In use, the beam 14 is attached to truck T2 as described above. The truck 
T2 is turned end for end and placed behind truck T1 so that the two trucks 
are in tandem with their rear ends adjacent to but spaced from one 
another. The free end of beam 14 is raised above saddle mount 16 of truck 
T1 and then lowered sufficiently to engage the cross member 90 of bar 82 
into the jaws 70 and 72 after which the jaws are operated to clamp on the 
bar. In this position, the beam and the rear end of truck T2 are raised 
sufficiently to raise the rear wheels of truck T2 above and out of contact 
with the ground. The rear end of truck T2 is raised only enough that the 
rear wheels do not contact the ground. This is possible because the truck 
T2 is transported without having to be overlapped and supported on the 
rear end of lead truck T1. A relatively low maximum height of the trailing 
truck T2 is thus achieved. The front saddle mount 16 enables both vertical 
and lateral swinging of the beam, so that the trailing vehicle can track 
around corners and over rises and dips in the road. The saddle mounts 18 
and 20 are shown as being of the same construction as saddle mount 16, but 
do not need to be since they together hold the beam rigid with respect to 
the trailing truck T2. 
An alternate embodiment of the invention is shown in FIGS. 6-15. In this 
embodiment, the beam assembly 10' is optimized for transporting trucks for 
long distance delivery over interstate highways as opposed to relatively 
short distance emergency delivery to, for example, a repair facility. 
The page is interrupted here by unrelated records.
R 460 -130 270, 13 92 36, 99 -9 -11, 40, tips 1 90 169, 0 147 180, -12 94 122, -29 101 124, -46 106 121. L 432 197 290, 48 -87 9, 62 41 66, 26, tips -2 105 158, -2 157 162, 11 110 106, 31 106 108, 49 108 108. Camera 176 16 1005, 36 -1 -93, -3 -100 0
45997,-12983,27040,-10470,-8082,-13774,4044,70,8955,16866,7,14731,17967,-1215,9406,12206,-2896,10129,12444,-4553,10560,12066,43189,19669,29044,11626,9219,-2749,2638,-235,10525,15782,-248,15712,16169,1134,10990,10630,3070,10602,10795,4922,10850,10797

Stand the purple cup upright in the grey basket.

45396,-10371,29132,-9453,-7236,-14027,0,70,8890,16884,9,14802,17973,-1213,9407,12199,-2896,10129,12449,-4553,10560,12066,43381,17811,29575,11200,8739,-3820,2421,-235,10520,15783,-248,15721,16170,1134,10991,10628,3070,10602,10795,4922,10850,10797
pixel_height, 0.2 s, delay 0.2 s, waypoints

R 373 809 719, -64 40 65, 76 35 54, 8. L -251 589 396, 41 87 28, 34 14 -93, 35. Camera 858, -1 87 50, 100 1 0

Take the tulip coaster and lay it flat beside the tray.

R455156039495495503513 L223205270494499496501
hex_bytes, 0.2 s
In accordance with one aspect of the optimized configuration shown in FIGS. 
6-15, the beam assembly 10' is configured so that its effective length can 
be shortened, if desired, to reduce the overall length of the lead truck 
T1 and trailing truck T2 combination. The ability to vary the effective 
length of the beam assembly 10' is important when it is necessary to 
ensure that the length of the combination does not exceed the maximum 
imposed by applicable legal regulations (i.e., seventy-five feet on 
interstate highways). 
In the illustrated embodiment, the forward end of the beam 14' can be 
pinned to a front beam support 100 in any one of a number of different 
positions. The rear end of the beam 14 is connected to a rear beam support 
102. The front beam support 100 and rear beam support 102 are detachably 
mounted on the lead truck T1 and trailing truck T2 respectively. The 
effective length of the beam assembly 10' can be changed by changing the 
amount by which the beam 14' extends through the beam support 100. In the 
illustrated embodiment, five opposed pairs of apertures or holes 104 are 
formed in the forward end of the beam 14' and three opposed pairs of 
complimentary apertures or holes 106 are formed in the front beam support 
100. Two or more pins 108 extending through the aligned apertures in the 
forward end of the beam 14' and in the front beam support 100 secure the 
beam 14' to the from beam support 100. The effective length of the beam 
assembly 10' can be adjusted by selecting which holes 104 in the beam 14 
align with which holes 106 in the front beam support 100 before the two 
are pinned together. In this manner, it is possible to shorten the total 
length of the combined lead and trailing trucks T1 and T2 to bring the 
combination within legal limits. 
In accordance with another aspect of the invention, the optimized beam 
assembly 10' shown in FIGS. 6-15 provides flexibility to enable the 
assembly to be used in connection with any combination of trucks 
regardless of whether the trucks are or are not provided with fifth wheel 
assemblies. For example, in FIG. 6, both the lead truck T1 and the 
trailing truck T2 are attached to the boom assembly by means of their 
respective fifth wheel assemblies 110. In FIG. 9, the lead truck T1 is 
attached to the boom assembly 10' by means of a fifth wheel assembly 110 
while the trailing truck T2 is not. In FIG. 12, the lead truck T1 is not 
attached to the boom assembly 10' by means of a fifth wheel 110. 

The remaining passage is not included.